15. The compressor control apparatus of claim 14, wherein the
microcomputer is configured to operate in the first mode when the
load state is an overload state, and operate in the second mode
when the load state is a medium load state or a low load state.
16. A compressor control method in which an alternating current
capacitor is connected in series to a compressor, the method
comprising: determining a load state of the compressor; and
selecting, based on the determined load state, one of a first mode
allowing power applied to the compressor to pass through the
alternating current capacitor, or a second mode allowing power
applied to the compressor to pass through a branched circuit.
17. The method of claim 16, wherein selecting one of a first mode
or a second mode comprises selecting the first mode when the load
state is an overload state.
18. The method of claim 16, wherein selecting one of a first mode
or a second mode comprises selecting the second mode when the load
state is a medium load state or a low load state.

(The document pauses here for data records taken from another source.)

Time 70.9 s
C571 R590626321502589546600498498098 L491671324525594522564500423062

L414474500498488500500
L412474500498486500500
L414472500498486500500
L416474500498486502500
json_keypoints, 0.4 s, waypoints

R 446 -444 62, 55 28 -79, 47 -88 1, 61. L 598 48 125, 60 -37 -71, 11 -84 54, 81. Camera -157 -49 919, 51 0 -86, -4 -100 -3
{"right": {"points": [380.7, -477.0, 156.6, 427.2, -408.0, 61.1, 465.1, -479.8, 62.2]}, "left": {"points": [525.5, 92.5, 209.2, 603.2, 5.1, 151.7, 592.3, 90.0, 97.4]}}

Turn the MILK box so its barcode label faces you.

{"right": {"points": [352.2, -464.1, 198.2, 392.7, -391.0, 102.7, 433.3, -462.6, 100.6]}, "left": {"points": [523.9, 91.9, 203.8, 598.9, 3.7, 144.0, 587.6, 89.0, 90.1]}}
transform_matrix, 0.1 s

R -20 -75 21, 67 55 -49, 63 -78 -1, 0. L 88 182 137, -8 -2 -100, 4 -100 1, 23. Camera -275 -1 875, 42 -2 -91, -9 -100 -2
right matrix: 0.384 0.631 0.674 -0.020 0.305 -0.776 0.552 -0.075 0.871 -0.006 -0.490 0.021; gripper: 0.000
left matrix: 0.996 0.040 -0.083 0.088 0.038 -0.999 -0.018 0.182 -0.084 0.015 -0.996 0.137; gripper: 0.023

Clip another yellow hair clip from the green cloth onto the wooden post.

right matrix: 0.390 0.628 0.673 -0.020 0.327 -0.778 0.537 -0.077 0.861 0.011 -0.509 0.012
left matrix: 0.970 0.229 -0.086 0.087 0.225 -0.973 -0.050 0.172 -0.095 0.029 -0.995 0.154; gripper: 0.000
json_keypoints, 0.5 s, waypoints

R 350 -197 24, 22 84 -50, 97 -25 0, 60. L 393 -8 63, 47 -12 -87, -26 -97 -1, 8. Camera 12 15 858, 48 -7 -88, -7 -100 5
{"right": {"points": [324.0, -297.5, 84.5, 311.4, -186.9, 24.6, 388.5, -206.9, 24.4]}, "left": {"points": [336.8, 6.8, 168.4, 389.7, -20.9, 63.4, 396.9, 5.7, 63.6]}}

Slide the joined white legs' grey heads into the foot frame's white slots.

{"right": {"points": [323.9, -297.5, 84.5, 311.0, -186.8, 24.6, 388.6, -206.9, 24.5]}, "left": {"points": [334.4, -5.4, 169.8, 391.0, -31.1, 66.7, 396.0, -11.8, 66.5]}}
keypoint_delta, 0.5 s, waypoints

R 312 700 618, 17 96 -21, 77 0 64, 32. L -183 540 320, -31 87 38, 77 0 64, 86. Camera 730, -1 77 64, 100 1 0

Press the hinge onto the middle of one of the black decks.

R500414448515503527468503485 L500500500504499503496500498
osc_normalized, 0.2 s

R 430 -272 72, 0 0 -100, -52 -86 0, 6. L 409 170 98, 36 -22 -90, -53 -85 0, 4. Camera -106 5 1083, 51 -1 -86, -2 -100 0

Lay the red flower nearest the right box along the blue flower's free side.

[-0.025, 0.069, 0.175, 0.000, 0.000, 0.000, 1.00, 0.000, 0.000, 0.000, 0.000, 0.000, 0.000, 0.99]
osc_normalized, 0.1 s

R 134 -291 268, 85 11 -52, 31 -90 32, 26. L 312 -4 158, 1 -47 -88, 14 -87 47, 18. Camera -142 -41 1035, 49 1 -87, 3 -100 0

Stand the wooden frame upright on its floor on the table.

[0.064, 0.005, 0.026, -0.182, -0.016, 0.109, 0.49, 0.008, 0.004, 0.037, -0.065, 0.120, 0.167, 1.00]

19. The method of claim 16, wherein said selecting one of a first
mode or a second mode comprises: receiving a switching control
signal for operating a switch device connected in parallel to the
alternating current capacitor; and performing an on/off operation
of the switch device in response to the received switching control
signal and performing the first mode or the second mode.
Description
CROSS-REFERENCE TO RELATED APPLICATION(S)
[0001] This application claims priority to Korean Application Nos.
10-2012-0007509 filed on Jan. 25, 2012, and 10-2012-0131156 filed
on Nov. 19, 2012, which are herein expressly incorporated by
reference in their entirety.
BACKGROUND
[0002] 1. Field
[0003] This relates to an apparatus and method for controlling a
compressor.
[0004] 2. Background
[0005] In a reciprocating compressor, a piston performs a linear
reciprocating movement within a cylinder to suction, compress and
discharge refrigerant gas. Reciprocating compressors may be
classified as recipro compressors and linear compressors based on
how the piston is driven.
[0006] In a recipro compressor, a crank shaft is coupled to a
rotating motor and a piston is coupled to the crank shaft, thereby
converting a rotational movement of the rotary motor into a linear
reciprocating movement. In a linear compressor, a piston is
directly connected to a mover of a linear motor, thereby converting
a linear movement of the motor into a reciprocating movement of the
piston. The linear motor does not have a crank and thus frictional
losses may be relatively small.
BRIEF DESCRIPTION OF THE DRAWINGS
[0007] The embodiments will be described in detail with reference
to the following drawings in which like reference numerals refer to
like elements wherein:
[0008] FIGS. 1 and 2 are circuit block diagrams of a compressor
control apparatus according to an embodiment as broadly described
herein;
[0009] FIGS. 3 and 4 are a circuit diagram and a graph of an
operation in which a reciprocating compressor uses an alternating
current capacitor, in accordance with embodiments as broadly
described herein;
[0010] FIGS. 5 and 6 are a circuit diagram and a graph of an
operation in which a reciprocating compressor does not use an
alternating current capacitor;
[0011] FIG. 7 is a graph comparing current waveforms based on
whether or not an alternating current capacitor is used in a
compressor control apparatus as embodied and broadly described
herein;
[0012] FIG. 8 is a graph in which current values are
Fourier-transformed and compared with each other based on whether
or not an alternating current capacitor is used in a compressor
control apparatus;
[0013] FIGS. 9 and 10 are circuit block diagrams of a compressor
control apparatus according to another embodiment as broadly
described herein;
[0014] FIG. 11 is a flow chart of a method of controlling a
compressor control apparatus according to an embodiment as broadly
described herein;
[0015] FIG. 12 is a flow chart of a method of controlling a
compressor control apparatus according to another embodiment as
broadly described herein;
[0016] FIG. 13 is a cross-sectional view of a reciprocating
compressor including a compressor control apparatus according to
embodiments as broadly described herein; and
[0017] FIG. 14 is a perspective view of an exemplary refrigerator
to which the reciprocating compressor shown in FIG. 13 may be
applied.
DETAILED DESCRIPTION
[0018] Linear compressors may be used in various different types of
appliances, such as, for example, a refrigerator, an air
conditioner, and the like, to vary a voltage applied to the
compressor and the freezing capacity. An alternating current (AC)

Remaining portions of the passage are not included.